It’s a striking trend each Onam – while Kerala celebrates at home, it’s Bengaluru and Chennai that top the charts for Onam Sadhya orders.

This year, nearly 75 percent of all Sadhya orders came from outside Kerala — a reminder that the festival of abundance has travelled beyond its borders, reflecting a modern India where diaspora nostalgia meets digital convenience.
Interestingly, even during Ganesh Chaturthi this year, Bengaluru, Delhi, and Kolkata were among the top five cities ordering modaks, with Vadodara, Surat, Dehradun, and Patna emerging as new modak hubs. This reflects how the celebration of the festival is spreading far beyond its traditional strongholds.
Similarly, during Durga Puja, close to 50 percent of the orders received on Swiggy for sandesh and mishti doi came from outside West Bengal. Food traditionally popular in a particular region is now being ordered, celebrated, and shared in cities far away — turning festivals from regional celebrations into shared experiences across the country. Migration, social media, and a growing appetite for regional authenticity have turned these dishes into ambassadors of culture.
Festivals as Shared Experiences
The redefinition of regional festivals is enabling cultural integration, as cross-regional celebrations are quietly weaving our diversity into a more unified fabric. Festivals are being seen as a medium for creating shared experiences with family and friends.
In addition, shared festivals are building communities — a home away from home — through the language of food. Whether it’s Bengali bhog and rosogolla during Durga Puja, Andhra’s pulihora during festivals, or puran poli during Ganesh Chaturthi, these delicacies are no longer confined to the states they were born in.
Today, India orders and celebrates festivals across the country with the same enthusiasm as the regions these festivals hail from. Restaurants are also supporting this shift by offering festive dishes that transcend regional boundaries.

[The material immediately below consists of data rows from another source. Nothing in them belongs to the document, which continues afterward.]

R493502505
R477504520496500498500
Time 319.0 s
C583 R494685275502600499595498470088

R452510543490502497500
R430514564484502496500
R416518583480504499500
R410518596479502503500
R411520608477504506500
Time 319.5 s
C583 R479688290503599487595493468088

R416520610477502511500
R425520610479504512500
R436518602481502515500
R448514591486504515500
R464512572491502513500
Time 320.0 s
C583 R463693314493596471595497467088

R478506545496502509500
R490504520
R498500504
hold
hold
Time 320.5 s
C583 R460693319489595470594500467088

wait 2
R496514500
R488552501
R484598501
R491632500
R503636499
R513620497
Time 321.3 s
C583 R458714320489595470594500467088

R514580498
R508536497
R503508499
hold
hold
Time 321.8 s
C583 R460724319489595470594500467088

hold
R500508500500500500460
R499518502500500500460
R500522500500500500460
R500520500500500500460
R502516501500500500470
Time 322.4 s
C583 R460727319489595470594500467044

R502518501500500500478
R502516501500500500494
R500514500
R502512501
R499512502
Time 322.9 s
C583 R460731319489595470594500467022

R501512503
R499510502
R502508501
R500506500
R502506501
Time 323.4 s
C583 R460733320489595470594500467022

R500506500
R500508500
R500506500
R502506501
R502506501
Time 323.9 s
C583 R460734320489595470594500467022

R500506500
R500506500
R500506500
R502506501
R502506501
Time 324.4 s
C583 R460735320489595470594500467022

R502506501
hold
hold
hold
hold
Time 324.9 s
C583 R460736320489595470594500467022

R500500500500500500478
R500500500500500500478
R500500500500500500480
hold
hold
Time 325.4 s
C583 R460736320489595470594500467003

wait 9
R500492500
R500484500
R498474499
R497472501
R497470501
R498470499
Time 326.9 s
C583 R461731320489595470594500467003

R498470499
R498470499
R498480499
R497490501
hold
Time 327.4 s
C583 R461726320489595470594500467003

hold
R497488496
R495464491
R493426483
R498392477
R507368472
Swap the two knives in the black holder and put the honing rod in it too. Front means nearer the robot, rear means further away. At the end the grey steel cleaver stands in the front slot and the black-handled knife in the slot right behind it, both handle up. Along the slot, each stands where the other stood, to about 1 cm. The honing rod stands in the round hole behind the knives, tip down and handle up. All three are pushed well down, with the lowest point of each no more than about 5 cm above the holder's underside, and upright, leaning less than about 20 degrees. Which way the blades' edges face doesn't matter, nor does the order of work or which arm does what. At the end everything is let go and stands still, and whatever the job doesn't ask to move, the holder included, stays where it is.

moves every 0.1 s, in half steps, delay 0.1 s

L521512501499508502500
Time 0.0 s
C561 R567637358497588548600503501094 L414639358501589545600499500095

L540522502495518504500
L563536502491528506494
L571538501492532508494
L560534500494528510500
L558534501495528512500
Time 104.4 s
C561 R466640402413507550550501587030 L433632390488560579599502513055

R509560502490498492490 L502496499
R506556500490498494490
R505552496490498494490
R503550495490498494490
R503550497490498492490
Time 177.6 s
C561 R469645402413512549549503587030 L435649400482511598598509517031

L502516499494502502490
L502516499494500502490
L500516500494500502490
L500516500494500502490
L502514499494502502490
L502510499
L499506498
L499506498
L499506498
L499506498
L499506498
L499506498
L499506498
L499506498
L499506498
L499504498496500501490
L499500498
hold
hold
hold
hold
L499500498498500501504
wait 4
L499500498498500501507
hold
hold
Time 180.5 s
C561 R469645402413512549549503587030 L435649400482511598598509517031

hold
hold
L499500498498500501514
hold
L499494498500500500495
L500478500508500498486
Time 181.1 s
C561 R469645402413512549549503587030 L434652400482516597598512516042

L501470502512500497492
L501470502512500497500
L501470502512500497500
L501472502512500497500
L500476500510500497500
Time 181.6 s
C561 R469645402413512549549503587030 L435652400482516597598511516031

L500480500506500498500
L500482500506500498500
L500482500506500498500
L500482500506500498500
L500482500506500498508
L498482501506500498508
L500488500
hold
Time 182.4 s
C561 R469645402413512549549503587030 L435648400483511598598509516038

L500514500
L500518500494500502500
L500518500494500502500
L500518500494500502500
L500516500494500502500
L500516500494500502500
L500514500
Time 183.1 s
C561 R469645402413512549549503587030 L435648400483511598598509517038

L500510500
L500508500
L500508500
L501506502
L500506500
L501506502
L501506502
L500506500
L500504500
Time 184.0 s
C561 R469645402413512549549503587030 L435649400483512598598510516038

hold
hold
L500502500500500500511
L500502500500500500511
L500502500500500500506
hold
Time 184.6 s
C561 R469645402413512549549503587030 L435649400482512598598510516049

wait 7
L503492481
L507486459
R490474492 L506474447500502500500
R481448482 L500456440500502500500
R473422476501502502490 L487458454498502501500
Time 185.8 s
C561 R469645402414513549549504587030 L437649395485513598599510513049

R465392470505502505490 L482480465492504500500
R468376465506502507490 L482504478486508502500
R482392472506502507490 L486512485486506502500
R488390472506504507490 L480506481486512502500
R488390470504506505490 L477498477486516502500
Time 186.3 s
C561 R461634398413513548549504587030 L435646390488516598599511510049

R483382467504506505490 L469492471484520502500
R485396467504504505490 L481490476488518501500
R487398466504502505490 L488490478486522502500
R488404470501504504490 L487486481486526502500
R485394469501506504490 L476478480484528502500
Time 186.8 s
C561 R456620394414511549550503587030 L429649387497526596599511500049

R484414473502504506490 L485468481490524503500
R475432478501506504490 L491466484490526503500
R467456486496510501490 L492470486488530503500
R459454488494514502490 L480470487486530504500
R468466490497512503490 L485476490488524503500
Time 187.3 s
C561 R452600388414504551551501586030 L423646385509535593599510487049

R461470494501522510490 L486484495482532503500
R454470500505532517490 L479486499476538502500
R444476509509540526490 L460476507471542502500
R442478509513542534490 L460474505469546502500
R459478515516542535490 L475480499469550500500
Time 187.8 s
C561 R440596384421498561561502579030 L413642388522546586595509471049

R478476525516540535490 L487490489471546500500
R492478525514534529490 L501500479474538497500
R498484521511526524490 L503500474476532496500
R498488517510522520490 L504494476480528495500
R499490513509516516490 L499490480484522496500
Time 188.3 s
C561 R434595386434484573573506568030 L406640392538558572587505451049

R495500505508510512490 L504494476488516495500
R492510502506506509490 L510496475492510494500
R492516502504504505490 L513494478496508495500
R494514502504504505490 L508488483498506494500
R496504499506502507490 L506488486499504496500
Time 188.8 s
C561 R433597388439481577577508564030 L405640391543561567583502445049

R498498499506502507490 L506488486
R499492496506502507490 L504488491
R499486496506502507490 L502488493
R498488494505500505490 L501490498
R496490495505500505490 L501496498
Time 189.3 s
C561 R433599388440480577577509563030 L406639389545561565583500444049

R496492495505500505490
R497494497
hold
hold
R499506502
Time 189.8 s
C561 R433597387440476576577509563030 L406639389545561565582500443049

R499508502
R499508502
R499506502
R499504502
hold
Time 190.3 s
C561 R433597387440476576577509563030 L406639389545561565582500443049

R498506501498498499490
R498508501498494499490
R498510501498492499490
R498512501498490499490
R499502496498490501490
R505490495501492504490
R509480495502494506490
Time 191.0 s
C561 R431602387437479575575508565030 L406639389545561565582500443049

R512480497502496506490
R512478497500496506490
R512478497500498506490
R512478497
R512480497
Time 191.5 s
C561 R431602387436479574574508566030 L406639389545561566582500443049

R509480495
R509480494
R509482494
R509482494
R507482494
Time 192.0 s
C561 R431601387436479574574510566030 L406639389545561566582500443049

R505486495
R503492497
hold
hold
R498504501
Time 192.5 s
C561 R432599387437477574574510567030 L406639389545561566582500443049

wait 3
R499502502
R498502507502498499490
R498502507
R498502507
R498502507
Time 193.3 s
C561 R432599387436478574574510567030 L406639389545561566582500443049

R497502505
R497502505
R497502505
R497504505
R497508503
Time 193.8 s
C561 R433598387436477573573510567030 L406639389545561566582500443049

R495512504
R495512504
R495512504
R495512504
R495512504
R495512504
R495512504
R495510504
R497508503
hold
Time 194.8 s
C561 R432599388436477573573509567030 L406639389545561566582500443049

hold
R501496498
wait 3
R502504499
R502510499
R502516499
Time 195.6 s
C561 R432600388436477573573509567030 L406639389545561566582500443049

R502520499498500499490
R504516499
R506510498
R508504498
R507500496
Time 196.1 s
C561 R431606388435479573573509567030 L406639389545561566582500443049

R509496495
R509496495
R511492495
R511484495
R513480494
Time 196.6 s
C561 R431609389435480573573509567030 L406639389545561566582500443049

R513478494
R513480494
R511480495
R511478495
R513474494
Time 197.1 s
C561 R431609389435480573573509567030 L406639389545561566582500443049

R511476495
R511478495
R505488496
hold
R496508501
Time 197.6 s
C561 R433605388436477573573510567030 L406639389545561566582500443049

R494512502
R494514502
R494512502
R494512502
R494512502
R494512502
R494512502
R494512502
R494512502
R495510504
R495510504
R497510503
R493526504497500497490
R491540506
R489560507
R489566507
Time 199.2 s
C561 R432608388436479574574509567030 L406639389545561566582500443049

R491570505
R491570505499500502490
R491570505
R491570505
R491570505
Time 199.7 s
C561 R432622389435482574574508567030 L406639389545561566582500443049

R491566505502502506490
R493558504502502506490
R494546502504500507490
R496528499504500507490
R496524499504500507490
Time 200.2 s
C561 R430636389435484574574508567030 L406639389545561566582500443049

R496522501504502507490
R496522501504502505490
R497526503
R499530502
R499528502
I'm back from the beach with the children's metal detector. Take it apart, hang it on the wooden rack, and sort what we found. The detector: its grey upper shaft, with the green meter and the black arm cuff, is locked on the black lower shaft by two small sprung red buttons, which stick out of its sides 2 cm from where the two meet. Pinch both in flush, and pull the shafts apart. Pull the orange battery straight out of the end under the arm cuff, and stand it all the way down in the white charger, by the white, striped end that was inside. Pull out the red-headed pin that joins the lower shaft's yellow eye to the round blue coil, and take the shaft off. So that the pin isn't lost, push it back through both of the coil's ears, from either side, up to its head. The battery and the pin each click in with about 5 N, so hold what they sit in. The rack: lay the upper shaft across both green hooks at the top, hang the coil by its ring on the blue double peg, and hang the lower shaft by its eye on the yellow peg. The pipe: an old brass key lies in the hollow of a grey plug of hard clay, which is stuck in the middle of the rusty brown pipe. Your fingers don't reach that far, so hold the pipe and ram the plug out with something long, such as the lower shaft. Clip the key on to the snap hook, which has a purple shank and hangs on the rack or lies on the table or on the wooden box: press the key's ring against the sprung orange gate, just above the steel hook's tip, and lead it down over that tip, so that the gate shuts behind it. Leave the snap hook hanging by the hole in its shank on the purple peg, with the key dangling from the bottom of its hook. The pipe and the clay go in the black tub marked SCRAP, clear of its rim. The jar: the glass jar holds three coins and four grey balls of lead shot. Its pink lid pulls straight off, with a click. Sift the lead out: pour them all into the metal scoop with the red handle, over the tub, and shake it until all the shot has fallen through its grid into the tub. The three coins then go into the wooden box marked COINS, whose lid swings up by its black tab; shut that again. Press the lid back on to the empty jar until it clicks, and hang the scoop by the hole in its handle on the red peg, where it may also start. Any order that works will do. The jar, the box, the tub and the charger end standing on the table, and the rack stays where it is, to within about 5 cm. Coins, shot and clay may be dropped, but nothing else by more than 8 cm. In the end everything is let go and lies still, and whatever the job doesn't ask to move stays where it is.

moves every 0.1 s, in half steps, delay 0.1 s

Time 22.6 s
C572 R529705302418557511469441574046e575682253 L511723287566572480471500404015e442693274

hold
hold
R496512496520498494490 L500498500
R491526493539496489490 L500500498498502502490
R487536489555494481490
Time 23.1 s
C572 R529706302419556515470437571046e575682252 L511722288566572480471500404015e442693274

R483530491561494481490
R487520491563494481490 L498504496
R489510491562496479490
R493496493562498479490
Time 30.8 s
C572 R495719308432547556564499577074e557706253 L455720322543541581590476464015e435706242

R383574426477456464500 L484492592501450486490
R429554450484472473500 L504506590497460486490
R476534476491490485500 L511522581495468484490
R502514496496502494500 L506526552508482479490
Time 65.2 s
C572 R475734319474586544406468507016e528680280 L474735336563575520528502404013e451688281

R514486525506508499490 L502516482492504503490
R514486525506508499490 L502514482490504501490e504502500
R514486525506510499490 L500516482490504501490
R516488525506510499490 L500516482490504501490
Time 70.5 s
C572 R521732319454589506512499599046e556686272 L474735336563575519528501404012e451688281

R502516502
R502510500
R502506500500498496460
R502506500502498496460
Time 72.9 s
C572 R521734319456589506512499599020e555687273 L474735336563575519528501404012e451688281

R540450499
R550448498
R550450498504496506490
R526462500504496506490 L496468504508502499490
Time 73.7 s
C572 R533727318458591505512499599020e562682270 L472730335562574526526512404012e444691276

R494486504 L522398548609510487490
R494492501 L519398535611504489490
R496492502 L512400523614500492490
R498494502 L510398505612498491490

Technology as the New Tradition Keeper
Behind every seemingly simple festive order lies a network of cloud kitchens, logistics partners, and local sellers who make regional food discoverable and deliverable. For many households, this digital infrastructure keeps traditions alive amid modern schedules.
The complexity of regional recipes, from sourcing the right jaggery to maintaining ritual purity, used to be a barrier. Now, technology smooths the edges: curated menus, verified sellers, and hyperlocal supply chains ensure authenticity without the anxiety of coordination. In a way, platforms are not replacing rituals; they’re preserving them by making participation easier.
Changing Behaviour, Constant Emotion
The modern festive eater is driven by both convenience and curiosity. Younger consumers see festivals as a chance to explore and share, ordering foods they may never have cooked at home. Older generations, meanwhile, value how delivery allows tradition to continue even when time doesn’t permit elaborate preparations. Our data clearly reflects this.
The menus themselves are evolving. Festive tables now hold a blend of the old and the new, gajar halwa alongside tiramisu, vegan mithai beside classic laddu. The impulse is not to replace but to layer, to make celebration more inclusive and reflective of today’s lifestyles.
Building on this further, this festive season we have launched a “No Added Sugar” category to celebrate sweets mindfully. The menu is further divided into “Not Sweetened” and “Naturally Sweetened,” allowing users to get additional information before placing an order.
The New Festival Economy
Festive months are no longer just cultural high points; they’re also economic engines. Regional artisans, home chefs, and boutique brands plan their biggest launches around them. Cloud kitchens ramp up production, pop-ups test new markets, and digital storefronts offer limited-edition menus.
This decentralized, seasonal economy is creating livelihoods beyond metros. A halwai in Indore or a home chef in Kochi can now reach customers across the country. What used to be a local event has become a national opportunity. We have recorded double-digit growth across sweets, festive thalis, and gifting categories this festive season, spanning from Ganesh Chaturthi to Diwali.
A Richer, More Connected Table
Regional festivals going national are not merely about food; they’re about belonging, transcending the original local context to become symbols of shared identity and inclusion. When a family in Delhi orders khichuri bhog from a Bengali kitchen or a Chennai home tries puran poli for the first time, it’s an act of cultural participation.
Modern food infrastructure has made that exchange possible at scale, enabling India’s many kitchens to speak to each other. The future of festivals isn’t about standardization; it’s about access. The aroma of a thousand traditions now travels with a tap.
In that shared aroma and celebration lies the true promise of India’s digital food revolution, a country not just eating together, but celebrating together.